Forward Rate Agreement (FRA)
An interest rate forward contract in which the rate to be paid or received on a specific obligation for a set period, beginning in the future, is set at contract initiation. FRAs are settled by net cash payments; that is, the difference between the rate agreed upon and the prevailing market rate at the time of settlement. The FRA buyer receives payment from the seller if the prevailing rate exceeds the rate agreed upon, and vice versa.
A Forward Rate Agreement (FRA) is an OTC rate derivative in which the buyer will pay or receive at maturity the difference between a fixed rate and a reference interest rate applied onto either a borrowing or lending (the notional is never exchanged), for a specific period of time. The contract will determine the rates to be used along with the termination date and notional value. FRAs are used to assist companies in managing their interest rates exposure.
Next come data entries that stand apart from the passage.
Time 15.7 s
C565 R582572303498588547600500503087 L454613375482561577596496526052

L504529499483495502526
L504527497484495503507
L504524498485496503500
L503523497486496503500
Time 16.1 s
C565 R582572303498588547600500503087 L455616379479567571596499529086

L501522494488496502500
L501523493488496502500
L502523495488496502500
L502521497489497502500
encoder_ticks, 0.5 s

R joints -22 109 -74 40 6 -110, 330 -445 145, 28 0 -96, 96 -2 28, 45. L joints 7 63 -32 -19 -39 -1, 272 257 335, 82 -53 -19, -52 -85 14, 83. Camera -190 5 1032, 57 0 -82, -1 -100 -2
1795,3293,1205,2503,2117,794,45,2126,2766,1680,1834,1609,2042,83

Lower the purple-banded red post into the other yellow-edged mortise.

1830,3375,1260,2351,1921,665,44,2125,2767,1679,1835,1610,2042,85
In essence, it is the exchange between buyers that agree to a fixed rate and sellers that agree to floating rates (normally the LIBOR); the buyer wants to protect against rising interest rates but does not want to borrow the money today. Therefore, if the floating rate is higher than the fixed rate agreed at inception, the buyer receives the difference (accounting for the days in the contract) from the seller. The buyer then will enter into a loan contract and the money received from the contract will cover the higher cost of borrowing. If the floating rate is lower than the pre-agreed rate, the buyer will pay the difference to the seller but the cost of borrowing would be lower.